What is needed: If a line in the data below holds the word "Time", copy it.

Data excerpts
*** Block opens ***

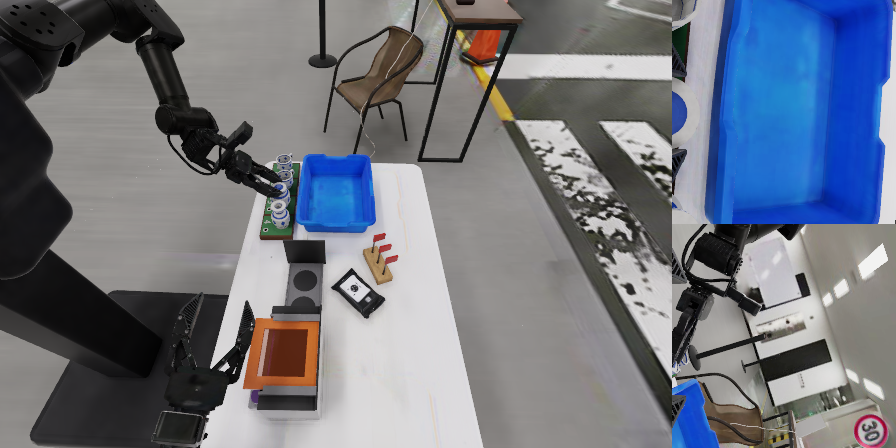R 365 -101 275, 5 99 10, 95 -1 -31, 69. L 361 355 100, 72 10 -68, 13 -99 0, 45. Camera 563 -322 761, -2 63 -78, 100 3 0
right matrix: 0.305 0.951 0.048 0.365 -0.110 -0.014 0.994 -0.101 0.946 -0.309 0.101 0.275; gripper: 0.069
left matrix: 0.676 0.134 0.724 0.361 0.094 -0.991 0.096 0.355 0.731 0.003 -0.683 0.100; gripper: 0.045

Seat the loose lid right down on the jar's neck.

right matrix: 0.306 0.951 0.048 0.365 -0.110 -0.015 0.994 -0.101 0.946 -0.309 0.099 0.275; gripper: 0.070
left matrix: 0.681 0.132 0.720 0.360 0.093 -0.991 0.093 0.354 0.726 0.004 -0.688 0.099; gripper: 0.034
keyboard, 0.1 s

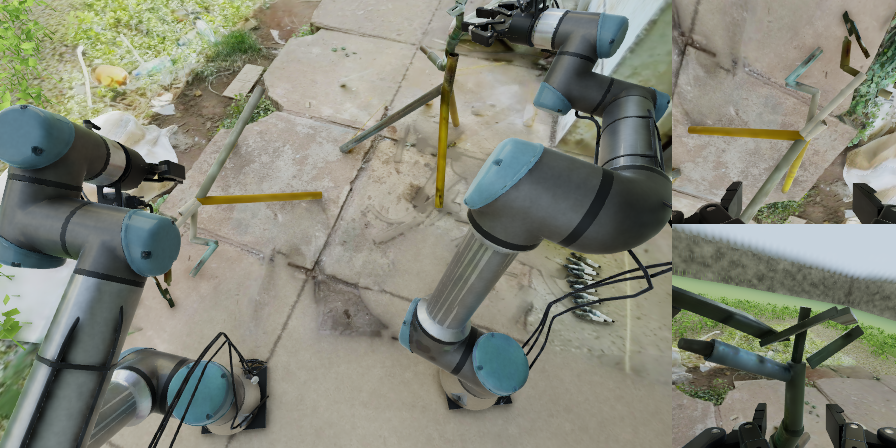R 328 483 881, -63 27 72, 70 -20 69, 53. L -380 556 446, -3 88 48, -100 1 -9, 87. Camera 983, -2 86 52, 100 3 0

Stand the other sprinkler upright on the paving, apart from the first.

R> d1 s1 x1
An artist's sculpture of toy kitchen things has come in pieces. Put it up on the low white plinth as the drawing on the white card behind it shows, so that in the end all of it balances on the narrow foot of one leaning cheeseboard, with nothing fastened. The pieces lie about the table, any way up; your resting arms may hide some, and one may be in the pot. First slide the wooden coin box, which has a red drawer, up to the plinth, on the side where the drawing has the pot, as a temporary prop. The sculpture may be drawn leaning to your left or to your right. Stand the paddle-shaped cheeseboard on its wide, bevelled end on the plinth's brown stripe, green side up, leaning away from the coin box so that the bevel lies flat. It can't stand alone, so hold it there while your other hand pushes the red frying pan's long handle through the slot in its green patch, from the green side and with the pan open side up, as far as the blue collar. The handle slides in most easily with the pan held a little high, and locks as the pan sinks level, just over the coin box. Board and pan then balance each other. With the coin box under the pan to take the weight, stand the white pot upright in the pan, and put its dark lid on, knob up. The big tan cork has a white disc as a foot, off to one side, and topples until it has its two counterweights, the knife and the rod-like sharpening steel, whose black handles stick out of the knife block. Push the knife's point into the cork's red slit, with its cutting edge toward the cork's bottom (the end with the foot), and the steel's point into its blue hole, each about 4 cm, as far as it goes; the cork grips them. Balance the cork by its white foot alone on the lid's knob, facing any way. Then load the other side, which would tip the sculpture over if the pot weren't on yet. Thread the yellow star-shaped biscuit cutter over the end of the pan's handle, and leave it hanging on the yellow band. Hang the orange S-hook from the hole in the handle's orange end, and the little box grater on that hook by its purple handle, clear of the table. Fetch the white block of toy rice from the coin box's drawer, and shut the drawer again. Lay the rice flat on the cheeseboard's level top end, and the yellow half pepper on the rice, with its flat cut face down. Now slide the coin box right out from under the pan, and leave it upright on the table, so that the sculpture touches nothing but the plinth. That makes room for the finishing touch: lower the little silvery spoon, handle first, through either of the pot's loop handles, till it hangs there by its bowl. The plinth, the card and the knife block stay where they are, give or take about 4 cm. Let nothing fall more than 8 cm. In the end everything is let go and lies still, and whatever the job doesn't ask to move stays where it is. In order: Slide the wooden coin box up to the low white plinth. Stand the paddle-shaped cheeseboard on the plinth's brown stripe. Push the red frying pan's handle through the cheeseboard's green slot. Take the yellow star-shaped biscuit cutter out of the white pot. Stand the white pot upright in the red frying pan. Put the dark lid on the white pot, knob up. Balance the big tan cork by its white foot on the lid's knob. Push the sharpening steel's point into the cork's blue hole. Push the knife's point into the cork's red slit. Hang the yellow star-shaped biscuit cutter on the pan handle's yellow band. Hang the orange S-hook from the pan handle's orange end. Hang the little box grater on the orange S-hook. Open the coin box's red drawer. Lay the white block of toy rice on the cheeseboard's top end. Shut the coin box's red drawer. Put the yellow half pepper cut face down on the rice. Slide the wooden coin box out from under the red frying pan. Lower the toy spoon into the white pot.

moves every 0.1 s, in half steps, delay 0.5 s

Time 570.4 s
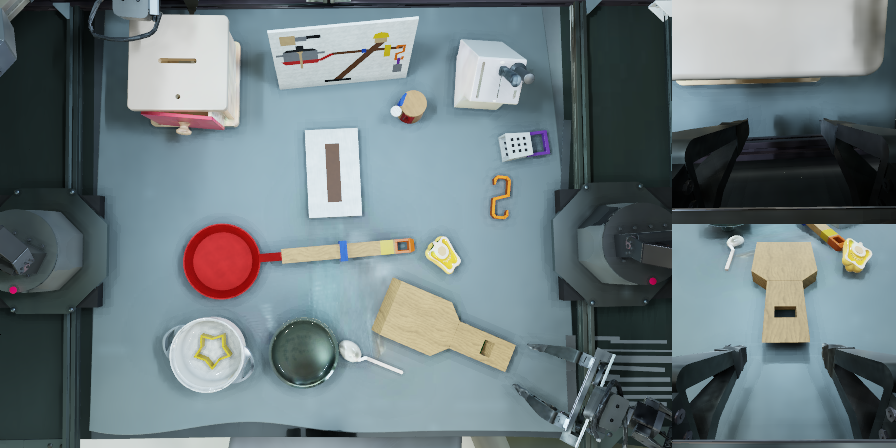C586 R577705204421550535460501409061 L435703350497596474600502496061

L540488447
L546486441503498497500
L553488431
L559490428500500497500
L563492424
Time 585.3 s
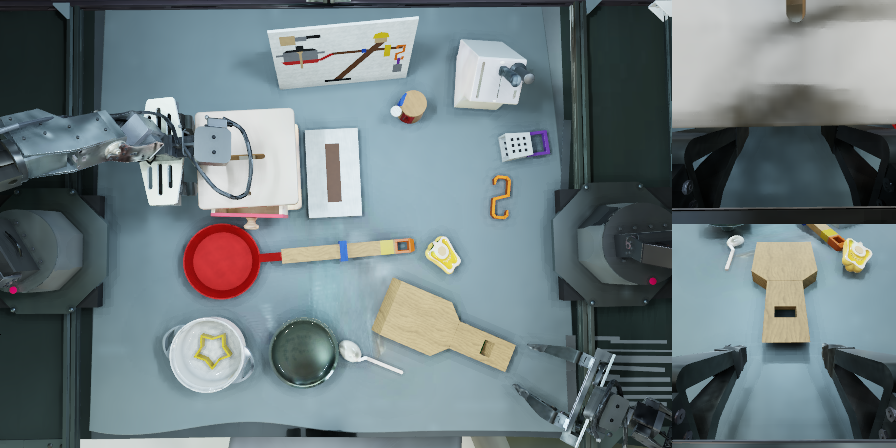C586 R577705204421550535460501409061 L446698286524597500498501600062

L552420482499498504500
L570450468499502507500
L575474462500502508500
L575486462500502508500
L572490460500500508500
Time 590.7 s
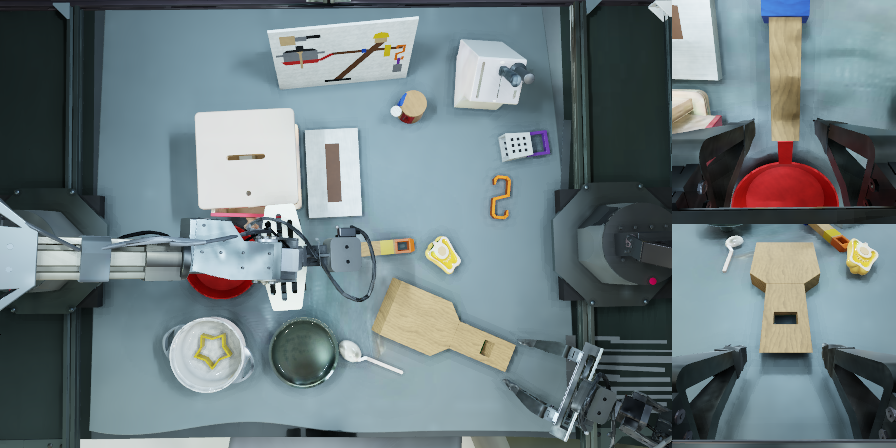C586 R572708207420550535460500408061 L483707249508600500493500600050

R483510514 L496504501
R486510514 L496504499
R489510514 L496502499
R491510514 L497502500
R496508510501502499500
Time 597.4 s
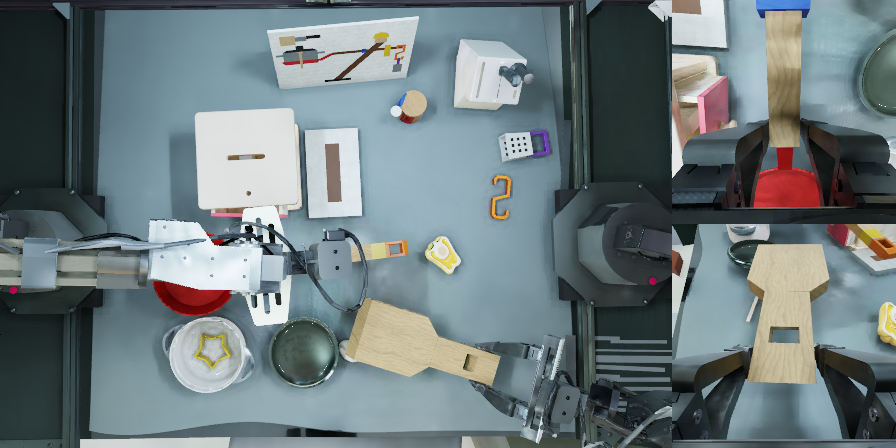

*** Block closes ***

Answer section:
Time 570.4 s
Time 585.3 s
Time 590.7 s
Time 597.4 s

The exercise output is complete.